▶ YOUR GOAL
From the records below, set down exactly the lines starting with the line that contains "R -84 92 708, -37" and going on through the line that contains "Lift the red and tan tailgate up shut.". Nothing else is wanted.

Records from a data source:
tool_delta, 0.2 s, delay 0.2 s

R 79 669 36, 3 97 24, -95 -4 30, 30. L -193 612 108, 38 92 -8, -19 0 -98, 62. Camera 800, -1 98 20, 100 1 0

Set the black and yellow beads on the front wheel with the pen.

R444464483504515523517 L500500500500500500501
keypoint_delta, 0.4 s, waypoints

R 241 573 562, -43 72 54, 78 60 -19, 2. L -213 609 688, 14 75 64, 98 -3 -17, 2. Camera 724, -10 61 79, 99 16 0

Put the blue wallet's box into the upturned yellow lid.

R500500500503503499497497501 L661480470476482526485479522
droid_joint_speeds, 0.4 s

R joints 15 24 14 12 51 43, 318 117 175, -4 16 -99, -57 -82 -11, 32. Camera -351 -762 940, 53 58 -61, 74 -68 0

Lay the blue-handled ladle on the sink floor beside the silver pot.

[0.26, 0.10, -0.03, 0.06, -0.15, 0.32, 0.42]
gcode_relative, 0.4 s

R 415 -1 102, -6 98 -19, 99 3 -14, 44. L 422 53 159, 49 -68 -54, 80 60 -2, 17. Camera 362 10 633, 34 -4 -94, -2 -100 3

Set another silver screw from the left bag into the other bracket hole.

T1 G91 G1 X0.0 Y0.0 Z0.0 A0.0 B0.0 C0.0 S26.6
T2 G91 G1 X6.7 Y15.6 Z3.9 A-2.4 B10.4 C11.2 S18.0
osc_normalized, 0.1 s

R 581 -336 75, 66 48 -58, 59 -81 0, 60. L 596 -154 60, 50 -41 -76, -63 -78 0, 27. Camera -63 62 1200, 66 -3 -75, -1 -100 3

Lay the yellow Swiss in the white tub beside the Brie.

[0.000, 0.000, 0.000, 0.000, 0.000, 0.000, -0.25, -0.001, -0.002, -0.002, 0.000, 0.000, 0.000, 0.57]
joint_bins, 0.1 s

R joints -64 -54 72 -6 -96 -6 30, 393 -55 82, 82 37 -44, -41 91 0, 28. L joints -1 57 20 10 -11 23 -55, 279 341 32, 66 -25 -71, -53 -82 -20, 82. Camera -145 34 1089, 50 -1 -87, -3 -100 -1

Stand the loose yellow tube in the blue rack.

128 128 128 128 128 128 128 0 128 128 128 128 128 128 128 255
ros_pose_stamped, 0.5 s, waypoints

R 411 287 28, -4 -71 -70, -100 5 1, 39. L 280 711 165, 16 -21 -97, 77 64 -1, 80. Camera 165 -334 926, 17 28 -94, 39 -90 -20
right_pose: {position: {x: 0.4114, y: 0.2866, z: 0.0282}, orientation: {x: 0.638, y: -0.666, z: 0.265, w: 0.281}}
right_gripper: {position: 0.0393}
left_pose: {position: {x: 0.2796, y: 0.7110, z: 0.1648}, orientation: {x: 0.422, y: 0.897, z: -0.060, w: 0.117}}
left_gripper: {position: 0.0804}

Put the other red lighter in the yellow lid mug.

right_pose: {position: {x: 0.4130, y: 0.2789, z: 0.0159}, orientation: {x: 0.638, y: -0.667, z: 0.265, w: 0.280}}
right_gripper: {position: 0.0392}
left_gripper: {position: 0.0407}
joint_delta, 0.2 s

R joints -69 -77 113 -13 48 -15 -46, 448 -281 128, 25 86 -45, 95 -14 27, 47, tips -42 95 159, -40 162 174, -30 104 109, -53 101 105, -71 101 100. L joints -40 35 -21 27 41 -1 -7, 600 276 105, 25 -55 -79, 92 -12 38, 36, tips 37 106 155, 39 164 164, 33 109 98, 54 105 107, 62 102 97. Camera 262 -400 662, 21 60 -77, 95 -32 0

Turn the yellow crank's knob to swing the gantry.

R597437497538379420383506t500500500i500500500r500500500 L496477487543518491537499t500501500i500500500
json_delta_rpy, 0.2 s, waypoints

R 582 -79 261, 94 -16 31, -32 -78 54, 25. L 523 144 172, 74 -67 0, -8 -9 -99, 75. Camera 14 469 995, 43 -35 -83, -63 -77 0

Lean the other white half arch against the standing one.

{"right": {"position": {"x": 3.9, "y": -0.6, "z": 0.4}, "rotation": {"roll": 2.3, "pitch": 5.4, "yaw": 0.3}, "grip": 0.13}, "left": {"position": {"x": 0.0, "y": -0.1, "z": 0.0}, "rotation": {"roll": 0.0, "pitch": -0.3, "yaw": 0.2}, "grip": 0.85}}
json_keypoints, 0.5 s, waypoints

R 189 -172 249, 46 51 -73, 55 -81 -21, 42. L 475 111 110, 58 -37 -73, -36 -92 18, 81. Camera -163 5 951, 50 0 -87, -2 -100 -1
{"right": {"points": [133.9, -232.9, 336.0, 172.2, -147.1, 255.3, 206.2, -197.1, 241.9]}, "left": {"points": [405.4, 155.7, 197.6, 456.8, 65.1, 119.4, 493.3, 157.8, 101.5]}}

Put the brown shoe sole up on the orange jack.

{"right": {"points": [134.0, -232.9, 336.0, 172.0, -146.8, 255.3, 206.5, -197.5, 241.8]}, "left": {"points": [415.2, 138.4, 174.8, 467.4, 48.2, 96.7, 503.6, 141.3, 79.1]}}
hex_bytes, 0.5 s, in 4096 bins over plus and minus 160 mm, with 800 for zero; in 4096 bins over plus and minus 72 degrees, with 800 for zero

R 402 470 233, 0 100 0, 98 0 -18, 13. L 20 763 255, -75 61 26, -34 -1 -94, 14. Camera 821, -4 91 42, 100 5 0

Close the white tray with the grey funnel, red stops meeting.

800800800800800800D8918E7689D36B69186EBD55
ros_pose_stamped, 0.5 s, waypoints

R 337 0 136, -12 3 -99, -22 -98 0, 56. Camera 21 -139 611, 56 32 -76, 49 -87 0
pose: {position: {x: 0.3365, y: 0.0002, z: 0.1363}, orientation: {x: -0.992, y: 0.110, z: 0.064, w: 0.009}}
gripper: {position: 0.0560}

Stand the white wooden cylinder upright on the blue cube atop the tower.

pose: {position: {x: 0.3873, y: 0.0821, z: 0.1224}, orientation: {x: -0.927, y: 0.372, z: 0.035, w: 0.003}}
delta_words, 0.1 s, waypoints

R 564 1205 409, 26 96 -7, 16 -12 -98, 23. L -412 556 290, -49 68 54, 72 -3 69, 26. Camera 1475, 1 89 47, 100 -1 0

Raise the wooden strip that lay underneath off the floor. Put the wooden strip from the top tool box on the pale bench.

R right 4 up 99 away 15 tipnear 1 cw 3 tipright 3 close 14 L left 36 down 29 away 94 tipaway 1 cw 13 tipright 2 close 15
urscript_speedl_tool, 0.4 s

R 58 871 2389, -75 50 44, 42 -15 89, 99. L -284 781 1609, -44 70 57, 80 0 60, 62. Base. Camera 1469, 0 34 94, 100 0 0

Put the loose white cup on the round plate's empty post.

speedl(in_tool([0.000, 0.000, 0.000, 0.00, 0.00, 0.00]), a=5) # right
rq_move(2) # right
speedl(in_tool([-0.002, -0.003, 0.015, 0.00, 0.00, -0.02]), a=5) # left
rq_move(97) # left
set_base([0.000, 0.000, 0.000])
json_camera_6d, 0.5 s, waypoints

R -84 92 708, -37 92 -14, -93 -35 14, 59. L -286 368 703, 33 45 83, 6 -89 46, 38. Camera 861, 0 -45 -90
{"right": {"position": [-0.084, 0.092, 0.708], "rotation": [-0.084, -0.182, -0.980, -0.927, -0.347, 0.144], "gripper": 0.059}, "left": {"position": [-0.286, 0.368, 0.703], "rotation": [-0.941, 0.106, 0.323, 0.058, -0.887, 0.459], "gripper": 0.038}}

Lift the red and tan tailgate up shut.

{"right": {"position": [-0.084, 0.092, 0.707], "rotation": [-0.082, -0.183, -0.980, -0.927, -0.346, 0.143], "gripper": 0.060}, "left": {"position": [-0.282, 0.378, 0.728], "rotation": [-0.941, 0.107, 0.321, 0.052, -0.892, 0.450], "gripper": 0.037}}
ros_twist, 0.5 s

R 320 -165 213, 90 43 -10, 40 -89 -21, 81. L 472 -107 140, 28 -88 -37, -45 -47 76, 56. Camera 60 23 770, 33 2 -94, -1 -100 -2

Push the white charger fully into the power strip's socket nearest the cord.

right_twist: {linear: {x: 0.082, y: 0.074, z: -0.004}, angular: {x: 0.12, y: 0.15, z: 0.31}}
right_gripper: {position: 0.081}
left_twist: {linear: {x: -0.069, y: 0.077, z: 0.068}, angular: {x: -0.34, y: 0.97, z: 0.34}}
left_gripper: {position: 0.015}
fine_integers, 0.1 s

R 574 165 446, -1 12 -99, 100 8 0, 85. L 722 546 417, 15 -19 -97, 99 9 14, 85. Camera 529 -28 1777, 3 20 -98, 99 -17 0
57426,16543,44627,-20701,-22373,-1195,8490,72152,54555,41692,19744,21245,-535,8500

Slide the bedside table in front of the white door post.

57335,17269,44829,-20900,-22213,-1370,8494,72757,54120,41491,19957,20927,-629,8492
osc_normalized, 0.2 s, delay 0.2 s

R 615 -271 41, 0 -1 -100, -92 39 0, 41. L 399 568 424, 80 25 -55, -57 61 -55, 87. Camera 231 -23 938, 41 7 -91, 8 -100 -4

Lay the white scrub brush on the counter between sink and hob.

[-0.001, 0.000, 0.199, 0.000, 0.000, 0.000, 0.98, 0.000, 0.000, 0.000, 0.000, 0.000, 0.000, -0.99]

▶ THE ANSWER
R -84 92 708, -37 92 -14, -93 -35 14, 59. L -286 368 703, 33 45 83, 6 -89 46, 38. Camera 861, 0 -45 -90
{"right": {"position": [-0.084, 0.092, 0.708], "rotation": [-0.084, -0.182, -0.980, -0.927, -0.347, 0.144], "gripper": 0.059}, "left": {"position": [-0.286, 0.368, 0.703], "rotation": [-0.941, 0.106, 0.323, 0.058, -0.887, 0.459], "gripper": 0.038}}

Lift the red and tan tailgate up shut.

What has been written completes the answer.